So we've got one at constant speed, one slowing down, and one speeding up.

And all you need to do is draw lines connecting those dots to connect those descriptions and diagrams. So pause the video, do that task, and then restart.

Okay, let's have a look at a solution to that.

The first one is constant speed.

And for constant speed, what you need are forces that cancel each other out, so there's no resultant force.

And that's the middle diagram here, 45 newtons in each direction.

The second scenario is slowing down.

And for that, we need a greater backwards force than forwards force, and that's this bottom diagram here.

We've got an overall resultant of 30 newtons backwards.

So that would be slowing down.

And in the third scenario, speeding up, that's gonna be the top diagram, and we've got a resultant force of 15 newtons forwards there, so that car would be speeding up.

Well done if you got those.

A resultant force acting on an object causes a change in speed, and as long as that resultant force is acting, the speed's gonna continue to change.

It'll keep getting faster or slower while that force acts.

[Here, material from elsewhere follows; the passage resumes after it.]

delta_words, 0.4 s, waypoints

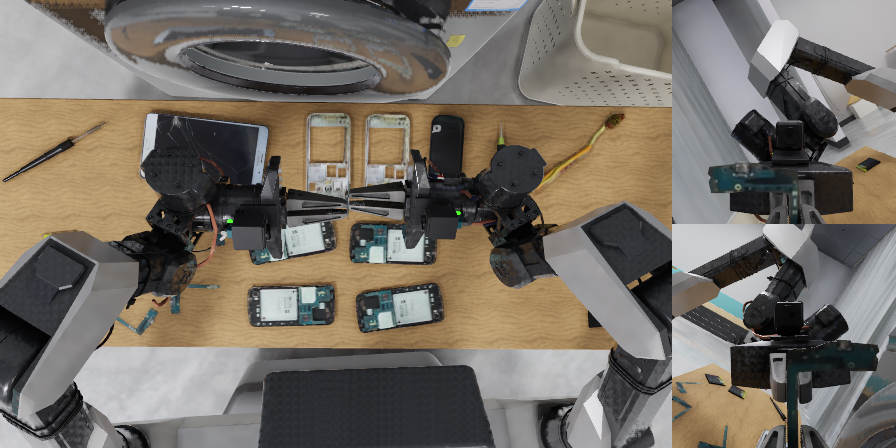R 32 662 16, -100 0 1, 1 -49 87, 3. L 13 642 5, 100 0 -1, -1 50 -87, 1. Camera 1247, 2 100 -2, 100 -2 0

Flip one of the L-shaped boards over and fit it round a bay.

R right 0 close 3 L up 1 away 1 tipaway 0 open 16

If there's no resultant force, then you're not gonna get a change in speed, and there's no acceleration.

We're going to look at an explanation of that now, and we're gonna use something called a dynamics trolley.

We're gonna connect the dynamics trolley to a piece of string like this with some masses on the end.

A dynamics trolley is just a little wheel vehicle we use in physics experiments, and that's it over here.

We're gonna connect that to some masses over here.

And those masses are gonna be pulled downwards by a gravitational force, and that's going to try and make them move.

The string connecting the dynamic trolleys and the masses is gonna transfer that force and cause that force to apply on the dynamics trolley.

So we're gonna get a force pulling that dynamics trolley forwards.

Okay, so that resultant force is gonna start making the dynamics trolley move, and it's in this direction along the string.

So we've got this situation where we've got a constant force that's gonna act on the dynamics trolley once it's released.

So as soon as I let go of it, it's gonna start moving towards the left here.

I've got two pupils who are gonna make predictions about how it's going to move, and they're slightly different.

So I've got Andeep, and he makes a prediction, "The trolley will get faster and faster because the resultant force is still acting on it as it moves." I've got Sofia, who says, "The trolley will stay at the same speed because the resultant force stays the same." You should have a quick think about which of those you think is correct.

You might wanna pause the video before we move on and try and find an explanation.

We can watch a very brief video showing what happened in that experiment, and then we can analyse it afterwards.

So let's have a quick look.

Over the next few slides, we'll try and see what happened in that video in a bit more detail.

So I've made slow motion videos to analyse the motion of the trolley a bit more simply because it was a bit too fast to see.

In this first video clip on the left, I'm gonna look at the first one second of movement.

So I've got it looping, and I can measure the distance it moves, and it moves five seconds in that one.

Sorry, it moves five centimetres in that one second.

And in the second video, that's a two-second clip, and it can again measure how far it moved there.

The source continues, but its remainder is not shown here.